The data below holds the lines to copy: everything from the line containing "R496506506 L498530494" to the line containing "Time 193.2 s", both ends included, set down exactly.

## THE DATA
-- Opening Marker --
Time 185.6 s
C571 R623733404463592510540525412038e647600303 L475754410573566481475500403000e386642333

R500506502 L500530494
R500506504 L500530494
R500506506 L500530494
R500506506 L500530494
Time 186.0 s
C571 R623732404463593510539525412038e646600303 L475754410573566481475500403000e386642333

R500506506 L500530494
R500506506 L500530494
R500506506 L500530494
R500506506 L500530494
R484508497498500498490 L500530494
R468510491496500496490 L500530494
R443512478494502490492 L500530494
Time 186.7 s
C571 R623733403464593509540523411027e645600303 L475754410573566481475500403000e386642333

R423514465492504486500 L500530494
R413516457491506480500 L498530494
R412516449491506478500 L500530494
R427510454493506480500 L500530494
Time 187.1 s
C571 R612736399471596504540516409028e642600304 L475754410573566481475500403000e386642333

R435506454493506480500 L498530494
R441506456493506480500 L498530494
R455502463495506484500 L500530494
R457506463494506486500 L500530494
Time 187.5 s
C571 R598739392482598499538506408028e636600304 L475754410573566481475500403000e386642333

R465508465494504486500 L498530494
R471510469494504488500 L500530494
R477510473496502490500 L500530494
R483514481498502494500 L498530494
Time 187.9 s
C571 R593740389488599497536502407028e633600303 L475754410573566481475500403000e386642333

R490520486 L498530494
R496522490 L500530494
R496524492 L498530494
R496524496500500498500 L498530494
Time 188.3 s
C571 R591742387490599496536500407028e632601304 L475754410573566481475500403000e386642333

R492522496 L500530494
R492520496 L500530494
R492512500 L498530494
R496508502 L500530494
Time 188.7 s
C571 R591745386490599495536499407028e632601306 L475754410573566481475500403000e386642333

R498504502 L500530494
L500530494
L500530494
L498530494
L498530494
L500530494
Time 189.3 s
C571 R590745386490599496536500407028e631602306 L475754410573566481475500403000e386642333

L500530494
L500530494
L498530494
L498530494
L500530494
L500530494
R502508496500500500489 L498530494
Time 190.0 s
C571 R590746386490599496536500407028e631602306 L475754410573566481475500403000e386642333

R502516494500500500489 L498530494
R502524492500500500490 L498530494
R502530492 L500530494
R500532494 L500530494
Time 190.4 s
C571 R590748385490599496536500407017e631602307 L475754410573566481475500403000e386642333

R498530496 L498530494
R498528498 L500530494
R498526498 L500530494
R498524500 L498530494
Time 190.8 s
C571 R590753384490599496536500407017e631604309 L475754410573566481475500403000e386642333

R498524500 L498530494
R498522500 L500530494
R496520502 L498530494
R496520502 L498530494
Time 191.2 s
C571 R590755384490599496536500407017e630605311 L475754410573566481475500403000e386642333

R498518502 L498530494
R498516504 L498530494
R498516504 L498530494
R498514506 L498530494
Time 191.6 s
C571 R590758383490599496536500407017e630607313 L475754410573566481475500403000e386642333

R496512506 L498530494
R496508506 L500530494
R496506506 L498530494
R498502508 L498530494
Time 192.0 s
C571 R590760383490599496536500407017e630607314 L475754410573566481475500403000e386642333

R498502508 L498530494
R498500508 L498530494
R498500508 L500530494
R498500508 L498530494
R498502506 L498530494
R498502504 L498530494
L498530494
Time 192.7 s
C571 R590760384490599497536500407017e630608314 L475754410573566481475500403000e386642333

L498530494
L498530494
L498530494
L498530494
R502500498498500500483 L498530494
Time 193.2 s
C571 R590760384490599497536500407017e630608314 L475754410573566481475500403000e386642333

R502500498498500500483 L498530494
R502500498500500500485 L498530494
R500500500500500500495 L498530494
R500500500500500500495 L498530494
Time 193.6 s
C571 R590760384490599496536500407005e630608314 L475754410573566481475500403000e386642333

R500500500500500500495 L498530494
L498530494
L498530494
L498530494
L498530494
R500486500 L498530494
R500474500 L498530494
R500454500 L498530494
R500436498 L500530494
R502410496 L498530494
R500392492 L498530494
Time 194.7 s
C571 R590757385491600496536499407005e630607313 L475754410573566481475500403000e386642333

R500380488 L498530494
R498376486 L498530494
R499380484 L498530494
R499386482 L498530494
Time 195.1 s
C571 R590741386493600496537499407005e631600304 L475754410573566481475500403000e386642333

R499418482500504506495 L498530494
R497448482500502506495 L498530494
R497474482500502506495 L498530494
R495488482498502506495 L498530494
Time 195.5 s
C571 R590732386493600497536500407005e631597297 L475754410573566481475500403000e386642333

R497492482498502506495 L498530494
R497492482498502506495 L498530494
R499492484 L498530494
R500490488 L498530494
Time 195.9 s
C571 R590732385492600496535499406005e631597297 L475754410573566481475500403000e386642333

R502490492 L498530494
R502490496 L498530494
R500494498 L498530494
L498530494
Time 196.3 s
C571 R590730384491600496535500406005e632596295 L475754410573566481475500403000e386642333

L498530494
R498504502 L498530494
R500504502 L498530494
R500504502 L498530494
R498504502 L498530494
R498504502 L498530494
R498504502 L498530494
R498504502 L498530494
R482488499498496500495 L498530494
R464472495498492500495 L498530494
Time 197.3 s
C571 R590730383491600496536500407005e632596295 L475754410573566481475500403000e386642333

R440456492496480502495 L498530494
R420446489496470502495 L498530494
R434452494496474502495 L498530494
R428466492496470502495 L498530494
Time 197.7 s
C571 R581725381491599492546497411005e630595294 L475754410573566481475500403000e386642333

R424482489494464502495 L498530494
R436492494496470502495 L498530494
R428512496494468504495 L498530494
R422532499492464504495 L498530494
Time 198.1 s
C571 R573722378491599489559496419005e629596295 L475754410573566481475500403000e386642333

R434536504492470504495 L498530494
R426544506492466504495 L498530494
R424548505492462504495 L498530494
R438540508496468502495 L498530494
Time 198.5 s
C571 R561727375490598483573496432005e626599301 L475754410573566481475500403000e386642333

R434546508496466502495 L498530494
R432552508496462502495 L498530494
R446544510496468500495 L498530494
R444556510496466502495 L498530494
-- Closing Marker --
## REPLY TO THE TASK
R496506506 L498530494
R498502508 L498530494
Time 192.0 s
C571 R590760383490599496536500407017e630607314 L475754410573566481475500403000e386642333

R498502508 L498530494
R498500508 L498530494
R498500508 L500530494
R498500508 L498530494
R498502506 L498530494
R498502504 L498530494
L498530494
Time 192.7 s
C571 R590760384490599497536500407017e630608314 L475754410573566481475500403000e386642333

L498530494
L498530494
L498530494
L498530494
R502500498498500500483 L498530494
Time 193.2 s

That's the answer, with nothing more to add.